Some followup tests for lossless photo encoding

  $ real_time() { command time -p sh -c '{ "$@"; } 2>&3 >&2' argv0 "$@" 3>&2 2>&1 | sed -n 's#^real ##p'; }
  $ magick identify DSC00191.ppm
  DSC00191.ppm PPM 5492x3672 5492x3672+0+0 8-bit sRGB 57.6972MiB 0.090u 0:00.042
  $ for s in 0 3 6; do real_time magick DSC00191.ppm -quality 100 -define heic:chroma=444 -define heic:cicp=1/13/0/1 -define heic:speed=$s DSC00191_s$s.avif; done
  76.71
  12.80
  1.73
  $ real_time magick DSC00191.ppm -quality 0 DSC00191.jp2
  3.315
  $ real_time sh -c 'magick "$1" -define png:compression-level=0 "$2" && oxipng -q -o2 -s "$2"' argv0 DSC00191.{ppm,png}
  7.746
  $ for e in 3 6 9; do real_time magick DSC00191.ppm -quality 100 -define jxl:effort=$e DSC00191_e$e.jxl; done
  0.53
  1.33
  7.71
  $ for m in 0 3 6; do real_time magick DSC00191.ppm -quality 100 -define webp:lossless=true -define webp:method=$m DSC00191_m$m.webp; done
  5.86
  10.41
  46.03
  $ du -k DSC00191* | sort -n
  20068   DSC00191_e9.jxl
  20608   DSC00191_e6.jxl
  21324   DSC00191_m6.webp
  21340   DSC00191_m3.webp
  21772   DSC00191_e3.jxl
  23744   DSC00191.jp2
  23848   DSC00191_s0.avif
  23896   DSC00191_s3.avif
  24212   DSC00191_s6.avif
  24556   DSC00191.png
  26428   DSC00191_m0.webp
  59084   DSC00191.ppm
Not fabulous, really. If you've got a YUV source, everything changes, of course.
Damn, I didn't realize jxl was so great. I agree, AVIF lossless isn't competitive with it at all.
> At decent quality, is it that much better than jpegli

I was curious so I gave it a try and switched my photo editing site [0] to jpegli. Here's a comparison between a 29kb avif file (left) and a 146kb jpeg file (right), as produced by my site: https://files.catbox.moe/wdo9gf.png . The avif looks much better to my eye, and is of cource much smaller

[0]: https://pictolab.io

>but I just love HDR and AVIF is the only format that I feel like really takes it seriously.
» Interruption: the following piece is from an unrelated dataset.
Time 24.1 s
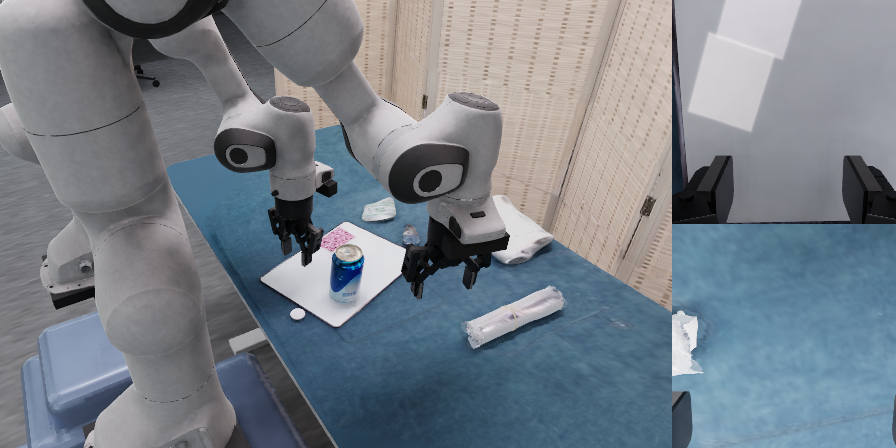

JPEG XL would like a word.

He would like a word, but browsers said no?
Firefox is getting the flag to turn it on in the next release, chromium just added it back now there is a rust decoder. The wheels are turning again. Browser support for jpeg xl is very much in progress again.
And it is already present in Safari (and more generally in iOS and macOS, as part of the standard OS graphics library):

* https://developer.apple.com/documentation/avfoundation/avvid...

* https://petapixel.com/2024/09/18/why-apple-uses-jpeg-xl-in-t...
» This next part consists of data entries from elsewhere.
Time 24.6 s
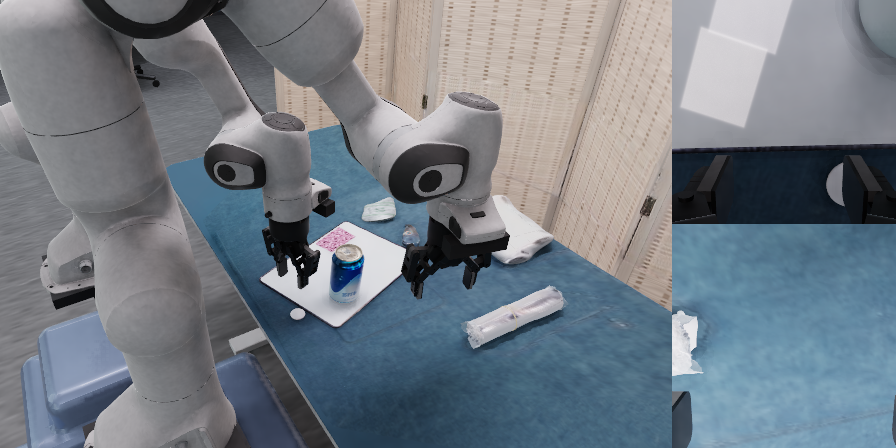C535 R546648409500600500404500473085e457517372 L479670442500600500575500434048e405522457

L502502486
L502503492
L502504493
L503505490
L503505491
Do you think advanced users should consider AVIF/AVIF2 along JPEGXL for long term pictures archival ?

Which kind of encode settings do you suggest for conversion from high resolution RAWs or JPEGs ?

For long term archival, JXL is better, the only issue with it is browser and device support
Long term archival is often also about long term support and there just going with the most popular/supported ones might be a safer bet, eg in the extreme case if I wanted to save some digital photos in a time capsule I would likely choose PNG and JPEG
I have been using JXL for all my personal photos. My photo server Immich will just transcode a JPEG to display on devices which don't natively support JXL.
Depends on if you want lossy or lossless.